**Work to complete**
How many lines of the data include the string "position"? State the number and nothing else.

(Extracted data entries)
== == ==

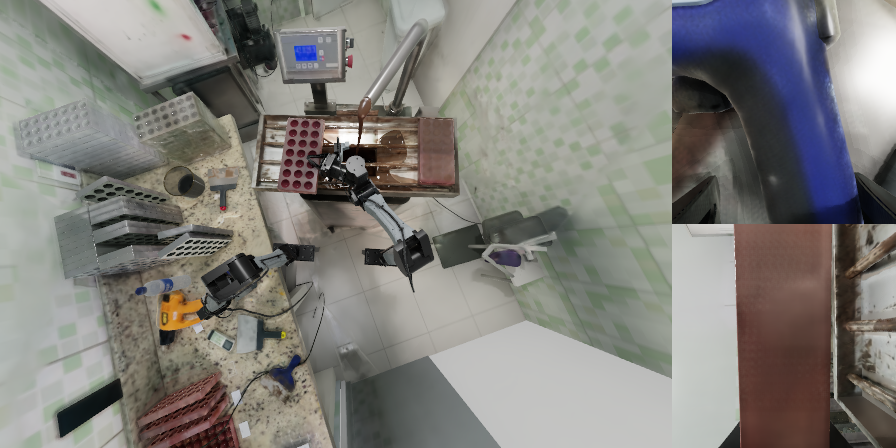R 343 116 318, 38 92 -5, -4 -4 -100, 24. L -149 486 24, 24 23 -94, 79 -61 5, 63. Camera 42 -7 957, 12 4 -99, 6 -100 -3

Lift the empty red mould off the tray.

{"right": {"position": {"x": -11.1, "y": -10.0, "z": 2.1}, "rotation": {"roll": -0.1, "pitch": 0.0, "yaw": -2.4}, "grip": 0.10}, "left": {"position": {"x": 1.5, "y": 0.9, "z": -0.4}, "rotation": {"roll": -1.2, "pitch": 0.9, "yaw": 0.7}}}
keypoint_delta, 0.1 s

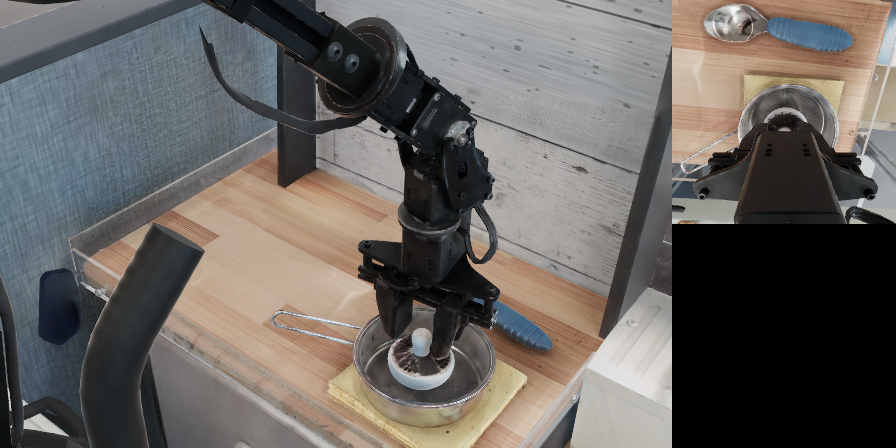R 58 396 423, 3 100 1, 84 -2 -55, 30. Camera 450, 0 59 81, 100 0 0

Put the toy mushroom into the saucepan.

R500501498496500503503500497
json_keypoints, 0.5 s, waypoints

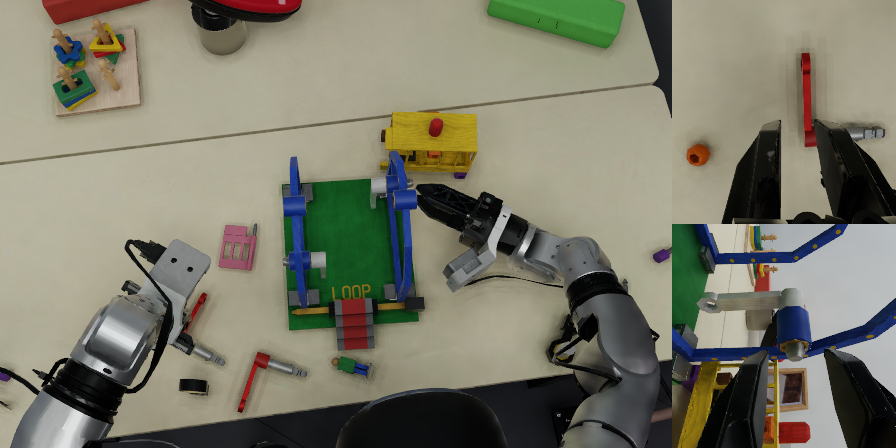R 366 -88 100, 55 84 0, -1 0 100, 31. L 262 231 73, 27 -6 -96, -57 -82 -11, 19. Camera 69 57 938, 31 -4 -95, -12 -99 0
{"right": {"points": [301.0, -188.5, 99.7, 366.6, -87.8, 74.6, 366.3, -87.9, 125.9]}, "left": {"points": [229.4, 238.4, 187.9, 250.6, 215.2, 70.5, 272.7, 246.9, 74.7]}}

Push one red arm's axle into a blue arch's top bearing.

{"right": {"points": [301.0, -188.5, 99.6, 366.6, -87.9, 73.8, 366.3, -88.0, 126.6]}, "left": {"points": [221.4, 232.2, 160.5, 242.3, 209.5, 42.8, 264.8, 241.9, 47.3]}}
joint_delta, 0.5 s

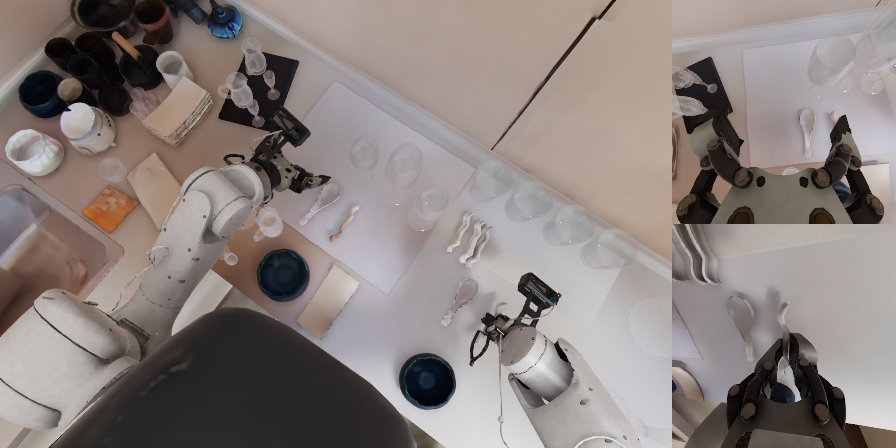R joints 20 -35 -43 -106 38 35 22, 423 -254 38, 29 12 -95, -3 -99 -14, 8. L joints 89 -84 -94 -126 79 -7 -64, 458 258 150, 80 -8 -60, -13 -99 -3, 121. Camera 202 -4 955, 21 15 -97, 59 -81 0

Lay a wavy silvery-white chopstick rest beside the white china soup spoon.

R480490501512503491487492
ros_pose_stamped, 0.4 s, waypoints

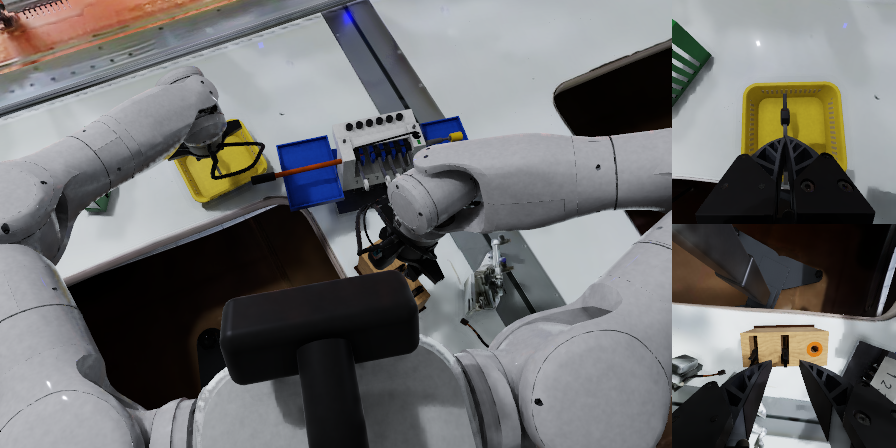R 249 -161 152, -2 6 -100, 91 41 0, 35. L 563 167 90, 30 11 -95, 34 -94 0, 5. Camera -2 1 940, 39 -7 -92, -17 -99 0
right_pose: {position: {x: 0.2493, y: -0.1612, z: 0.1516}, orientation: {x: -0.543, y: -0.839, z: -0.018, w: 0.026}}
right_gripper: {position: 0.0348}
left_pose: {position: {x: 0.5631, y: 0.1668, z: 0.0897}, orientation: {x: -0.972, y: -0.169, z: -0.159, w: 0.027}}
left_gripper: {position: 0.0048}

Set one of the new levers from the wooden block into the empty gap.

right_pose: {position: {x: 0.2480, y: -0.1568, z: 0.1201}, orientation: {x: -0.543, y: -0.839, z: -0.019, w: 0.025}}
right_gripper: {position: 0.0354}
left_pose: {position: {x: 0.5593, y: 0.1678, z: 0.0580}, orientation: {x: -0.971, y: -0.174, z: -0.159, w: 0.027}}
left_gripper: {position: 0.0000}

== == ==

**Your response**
9